Babs took her twin’s hand in hers. ‘We’ve gotta go, Eve.’
‘No.’
‘D’yer wanna get me killed and all? ’Cos if you stay, then so am I.’
‘Not in the Drum then, Babs. I ain’t going in there. Not with everyone from the street.’
‘Don’t worry. We won’t see no one. Now, just start walking and we’ll go indoors.’

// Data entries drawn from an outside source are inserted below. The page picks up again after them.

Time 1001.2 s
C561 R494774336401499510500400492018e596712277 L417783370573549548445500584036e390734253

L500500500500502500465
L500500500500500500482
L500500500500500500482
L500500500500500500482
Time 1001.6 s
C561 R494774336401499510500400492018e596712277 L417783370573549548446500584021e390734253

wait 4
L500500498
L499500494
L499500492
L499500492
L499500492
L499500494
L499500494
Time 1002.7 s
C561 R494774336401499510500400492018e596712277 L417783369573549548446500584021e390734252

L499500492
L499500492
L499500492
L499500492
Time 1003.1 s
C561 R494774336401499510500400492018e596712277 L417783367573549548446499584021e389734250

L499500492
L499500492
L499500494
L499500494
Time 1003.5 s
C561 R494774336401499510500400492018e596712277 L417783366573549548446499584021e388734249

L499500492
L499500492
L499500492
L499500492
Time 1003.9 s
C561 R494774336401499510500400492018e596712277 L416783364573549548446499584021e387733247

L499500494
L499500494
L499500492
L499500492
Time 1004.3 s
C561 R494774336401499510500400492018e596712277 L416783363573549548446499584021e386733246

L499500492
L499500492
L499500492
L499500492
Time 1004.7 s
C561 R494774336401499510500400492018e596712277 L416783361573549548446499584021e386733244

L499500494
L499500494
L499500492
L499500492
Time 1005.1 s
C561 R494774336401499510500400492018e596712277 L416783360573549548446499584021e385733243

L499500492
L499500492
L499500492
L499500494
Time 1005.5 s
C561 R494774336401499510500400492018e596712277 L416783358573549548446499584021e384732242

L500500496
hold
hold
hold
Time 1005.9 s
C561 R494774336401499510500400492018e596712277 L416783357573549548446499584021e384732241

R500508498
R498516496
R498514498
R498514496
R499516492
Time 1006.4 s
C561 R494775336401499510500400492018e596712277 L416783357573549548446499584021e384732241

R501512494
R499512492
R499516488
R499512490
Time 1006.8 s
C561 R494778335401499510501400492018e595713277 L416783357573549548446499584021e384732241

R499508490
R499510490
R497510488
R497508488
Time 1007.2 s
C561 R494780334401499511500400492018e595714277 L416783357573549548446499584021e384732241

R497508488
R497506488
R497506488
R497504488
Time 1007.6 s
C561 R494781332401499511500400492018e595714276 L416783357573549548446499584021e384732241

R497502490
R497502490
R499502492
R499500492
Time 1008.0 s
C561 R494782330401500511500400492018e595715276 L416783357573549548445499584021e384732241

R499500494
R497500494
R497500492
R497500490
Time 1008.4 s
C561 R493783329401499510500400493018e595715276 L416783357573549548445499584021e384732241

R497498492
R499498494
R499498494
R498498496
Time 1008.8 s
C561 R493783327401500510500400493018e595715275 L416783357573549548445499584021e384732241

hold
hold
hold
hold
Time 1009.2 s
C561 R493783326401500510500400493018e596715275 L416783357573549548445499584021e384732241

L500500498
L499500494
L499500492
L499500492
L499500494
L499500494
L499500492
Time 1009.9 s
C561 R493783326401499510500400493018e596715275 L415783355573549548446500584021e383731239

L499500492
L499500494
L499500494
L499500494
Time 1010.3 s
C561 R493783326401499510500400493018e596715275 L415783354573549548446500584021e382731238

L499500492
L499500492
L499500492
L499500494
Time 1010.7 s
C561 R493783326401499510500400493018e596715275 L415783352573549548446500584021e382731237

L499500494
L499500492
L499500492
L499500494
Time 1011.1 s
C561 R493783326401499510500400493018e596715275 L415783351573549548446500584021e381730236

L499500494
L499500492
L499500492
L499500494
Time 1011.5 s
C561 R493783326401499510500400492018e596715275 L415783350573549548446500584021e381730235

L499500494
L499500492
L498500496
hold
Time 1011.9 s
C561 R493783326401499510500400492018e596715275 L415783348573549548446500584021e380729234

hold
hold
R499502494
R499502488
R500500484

Evie let her sister take her hand and Babs led her as fast as she could back through the alley and along Darnfield Street. By the time they had got indoors and into the kitchen, the siren had long since stopped and that evening’s episode of the Blitz was well under way.
Babs made sure the blackout curtains were pulled and then she turned on the kitchen light. She could hardly believe how awful her sister looked. She pulled the wet fur coat off Evie’s shoulders and threw it down on the floor under the table.